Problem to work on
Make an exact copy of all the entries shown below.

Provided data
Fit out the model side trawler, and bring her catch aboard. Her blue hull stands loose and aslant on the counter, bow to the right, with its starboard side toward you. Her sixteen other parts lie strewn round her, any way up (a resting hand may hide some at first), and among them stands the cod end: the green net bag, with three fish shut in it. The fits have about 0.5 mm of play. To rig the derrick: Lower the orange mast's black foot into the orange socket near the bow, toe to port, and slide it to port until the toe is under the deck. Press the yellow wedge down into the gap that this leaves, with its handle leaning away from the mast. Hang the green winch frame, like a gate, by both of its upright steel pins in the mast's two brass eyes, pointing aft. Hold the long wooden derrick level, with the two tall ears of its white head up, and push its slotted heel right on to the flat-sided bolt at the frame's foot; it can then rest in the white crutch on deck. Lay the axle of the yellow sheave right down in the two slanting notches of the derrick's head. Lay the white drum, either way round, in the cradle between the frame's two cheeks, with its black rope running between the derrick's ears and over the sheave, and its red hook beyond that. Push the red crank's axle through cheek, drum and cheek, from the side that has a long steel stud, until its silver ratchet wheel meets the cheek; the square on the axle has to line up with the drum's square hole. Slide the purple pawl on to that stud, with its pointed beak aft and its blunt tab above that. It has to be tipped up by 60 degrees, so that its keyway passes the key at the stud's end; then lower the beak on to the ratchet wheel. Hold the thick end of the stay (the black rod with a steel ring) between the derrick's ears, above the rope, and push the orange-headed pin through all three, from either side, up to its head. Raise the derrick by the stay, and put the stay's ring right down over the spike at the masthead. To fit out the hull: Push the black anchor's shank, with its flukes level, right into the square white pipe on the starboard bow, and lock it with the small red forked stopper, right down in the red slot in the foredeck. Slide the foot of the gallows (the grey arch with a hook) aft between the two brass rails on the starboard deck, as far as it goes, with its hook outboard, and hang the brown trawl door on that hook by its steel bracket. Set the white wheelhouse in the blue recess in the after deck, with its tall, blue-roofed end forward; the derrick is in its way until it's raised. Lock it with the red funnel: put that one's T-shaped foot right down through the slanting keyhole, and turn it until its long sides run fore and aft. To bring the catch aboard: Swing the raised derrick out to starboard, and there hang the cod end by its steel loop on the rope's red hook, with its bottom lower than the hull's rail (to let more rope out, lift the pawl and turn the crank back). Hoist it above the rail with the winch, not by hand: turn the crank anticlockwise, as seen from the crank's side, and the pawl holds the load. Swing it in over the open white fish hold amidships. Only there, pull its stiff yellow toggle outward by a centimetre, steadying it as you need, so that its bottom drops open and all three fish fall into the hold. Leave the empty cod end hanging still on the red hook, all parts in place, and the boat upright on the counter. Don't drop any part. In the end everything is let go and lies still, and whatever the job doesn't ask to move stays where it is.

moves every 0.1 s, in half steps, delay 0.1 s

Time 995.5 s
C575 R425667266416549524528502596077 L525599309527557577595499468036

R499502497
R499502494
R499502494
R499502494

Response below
Fit out the model side trawler, and bring her catch aboard. Her blue hull stands loose and aslant on the counter, bow to the right, with its starboard side toward you. Her sixteen other parts lie strewn round her, any way up (a resting hand may hide some at first), and among them stands the cod end: the green net bag, with three fish shut in it. The fits have about 0.5 mm of play. To rig the derrick: Lower the orange mast's black foot into the orange socket near the bow, toe to port, and slide it to port until the toe is under the deck. Press the yellow wedge down into the gap that this leaves, with its handle leaning away from the mast. Hang the green winch frame, like a gate, by both of its upright steel pins in the mast's two brass eyes, pointing aft. Hold the long wooden derrick level, with the two tall ears of its white head up, and push its slotted heel right on to the flat-sided bolt at the frame's foot; it can then rest in the white crutch on deck. Lay the axle of the yellow sheave right down in the two slanting notches of the derrick's head. Lay the white drum, either way round, in the cradle between the frame's two cheeks, with its black rope running between the derrick's ears and over the sheave, and its red hook beyond that. Push the red crank's axle through cheek, drum and cheek, from the side that has a long steel stud, until its silver ratchet wheel meets the cheek; the square on the axle has to line up with the drum's square hole. Slide the purple pawl on to that stud, with its pointed beak aft and its blunt tab above that. It has to be tipped up by 60 degrees, so that its keyway passes the key at the stud's end; then lower the beak on to the ratchet wheel. Hold the thick end of the stay (the black rod with a steel ring) between the derrick's ears, above the rope, and push the orange-headed pin through all three, from either side, up to its head. Raise the derrick by the stay, and put the stay's ring right down over the spike at the masthead. To fit out the hull: Push the black anchor's shank, with its flukes level, right into the square white pipe on the starboard bow, and lock it with the small red forked stopper, right down in the red slot in the foredeck. Slide the foot of the gallows (the grey arch with a hook) aft between the two brass rails on the starboard deck, as far as it goes, with its hook outboard, and hang the brown trawl door on that hook by its steel bracket. Set the white wheelhouse in the blue recess in the after deck, with its tall, blue-roofed end forward; the derrick is in its way until it's raised. Lock it with the red funnel: put that one's T-shaped foot right down through the slanting keyhole, and turn it until its long sides run fore and aft. To bring the catch aboard: Swing the raised derrick out to starboard, and there hang the cod end by its steel loop on the rope's red hook, with its bottom lower than the hull's rail (to let more rope out, lift the pawl and turn the crank back). Hoist it above the rail with the winch, not by hand: turn the crank anticlockwise, as seen from the crank's side, and the pawl holds the load. Swing it in over the open white fish hold amidships. Only there, pull its stiff yellow toggle outward by a centimetre, steadying it as you need, so that its bottom drops open and all three fish fall into the hold. Leave the empty cod end hanging still on the red hook, all parts in place, and the boat upright on the counter. Don't drop any part. In the end everything is let go and lies still, and whatever the job doesn't ask to move stays where it is.

moves every 0.1 s, in half steps, delay 0.1 s

Time 995.5 s
C575 R425667266416549524528502596077 L525599309527557577595499468036

R499502497
R499502494
R499502494
R499502494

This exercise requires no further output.